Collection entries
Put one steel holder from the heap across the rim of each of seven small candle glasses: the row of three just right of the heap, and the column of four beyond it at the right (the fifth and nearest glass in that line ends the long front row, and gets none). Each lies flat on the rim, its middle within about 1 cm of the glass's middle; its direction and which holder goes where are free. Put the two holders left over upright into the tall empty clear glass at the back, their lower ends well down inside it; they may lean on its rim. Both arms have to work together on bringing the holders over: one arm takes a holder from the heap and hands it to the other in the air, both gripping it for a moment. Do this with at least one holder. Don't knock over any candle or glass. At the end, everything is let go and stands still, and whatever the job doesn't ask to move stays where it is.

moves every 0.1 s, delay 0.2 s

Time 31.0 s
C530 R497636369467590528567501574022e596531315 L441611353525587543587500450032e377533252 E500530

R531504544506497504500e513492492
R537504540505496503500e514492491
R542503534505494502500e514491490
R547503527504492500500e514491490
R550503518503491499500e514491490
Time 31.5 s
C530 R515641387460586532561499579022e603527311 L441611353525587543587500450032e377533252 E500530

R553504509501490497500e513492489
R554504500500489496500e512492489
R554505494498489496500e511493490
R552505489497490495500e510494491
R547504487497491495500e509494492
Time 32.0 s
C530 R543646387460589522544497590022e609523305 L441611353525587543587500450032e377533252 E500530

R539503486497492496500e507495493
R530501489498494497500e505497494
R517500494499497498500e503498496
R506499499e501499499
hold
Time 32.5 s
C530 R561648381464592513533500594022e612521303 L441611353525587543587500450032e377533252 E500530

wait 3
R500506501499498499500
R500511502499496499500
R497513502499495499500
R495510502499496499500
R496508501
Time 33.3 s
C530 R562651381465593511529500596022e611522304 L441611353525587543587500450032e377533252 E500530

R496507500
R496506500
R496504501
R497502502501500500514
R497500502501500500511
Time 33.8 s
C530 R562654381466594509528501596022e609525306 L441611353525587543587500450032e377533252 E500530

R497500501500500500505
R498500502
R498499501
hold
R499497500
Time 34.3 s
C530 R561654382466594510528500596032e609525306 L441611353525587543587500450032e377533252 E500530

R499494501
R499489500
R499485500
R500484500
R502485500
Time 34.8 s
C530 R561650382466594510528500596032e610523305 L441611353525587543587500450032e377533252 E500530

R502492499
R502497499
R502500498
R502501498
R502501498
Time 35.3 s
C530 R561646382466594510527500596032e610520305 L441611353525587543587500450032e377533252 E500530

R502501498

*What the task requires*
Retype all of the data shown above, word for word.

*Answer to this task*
Put one steel holder from the heap across the rim of each of seven small candle glasses: the row of three just right of the heap, and the column of four beyond it at the right (the fifth and nearest glass in that line ends the long front row, and gets none). Each lies flat on the rim, its middle within about 1 cm of the glass's middle; its direction and which holder goes where are free. Put the two holders left over upright into the tall empty clear glass at the back, their lower ends well down inside it; they may lean on its rim. Both arms have to work together on bringing the holders over: one arm takes a holder from the heap and hands it to the other in the air, both gripping it for a moment. Do this with at least one holder. Don't knock over any candle or glass. At the end, everything is let go and stands still, and whatever the job doesn't ask to move stays where it is.

moves every 0.1 s, delay 0.2 s

Time 31.0 s
C530 R497636369467590528567501574022e596531315 L441611353525587543587500450032e377533252 E500530

R531504544506497504500e513492492
R537504540505496503500e514492491
R542503534505494502500e514491490
R547503527504492500500e514491490
R550503518503491499500e514491490
Time 31.5 s
C530 R515641387460586532561499579022e603527311 L441611353525587543587500450032e377533252 E500530

R553504509501490497500e513492489
R554504500500489496500e512492489
R554505494498489496500e511493490
R552505489497490495500e510494491
R547504487497491495500e509494492
Time 32.0 s
C530 R543646387460589522544497590022e609523305 L441611353525587543587500450032e377533252 E500530

R539503486497492496500e507495493
R530501489498494497500e505497494
R517500494499497498500e503498496
R506499499e501499499
hold
Time 32.5 s
C530 R561648381464592513533500594022e612521303 L441611353525587543587500450032e377533252 E500530

wait 3
R500506501499498499500
R500511502499496499500
R497513502499495499500
R495510502499496499500
R496508501
Time 33.3 s
C530 R562651381465593511529500596022e611522304 L441611353525587543587500450032e377533252 E500530

R496507500
R496506500
R496504501
R497502502501500500514
R497500502501500500511
Time 33.8 s
C530 R562654381466594509528501596022e609525306 L441611353525587543587500450032e377533252 E500530

R497500501500500500505
R498500502
R498499501
hold
R499497500
Time 34.3 s
C530 R561654382466594510528500596032e609525306 L441611353525587543587500450032e377533252 E500530

R499494501
R499489500
R499485500
R500484500
R502485500
Time 34.8 s
C530 R561650382466594510528500596032e610523305 L441611353525587543587500450032e377533252 E500530

R502492499
R502497499
R502500498
R502501498
R502501498
Time 35.3 s
C530 R561646382466594510527500596032e610520305 L441611353525587543587500450032e377533252 E500530

R502501498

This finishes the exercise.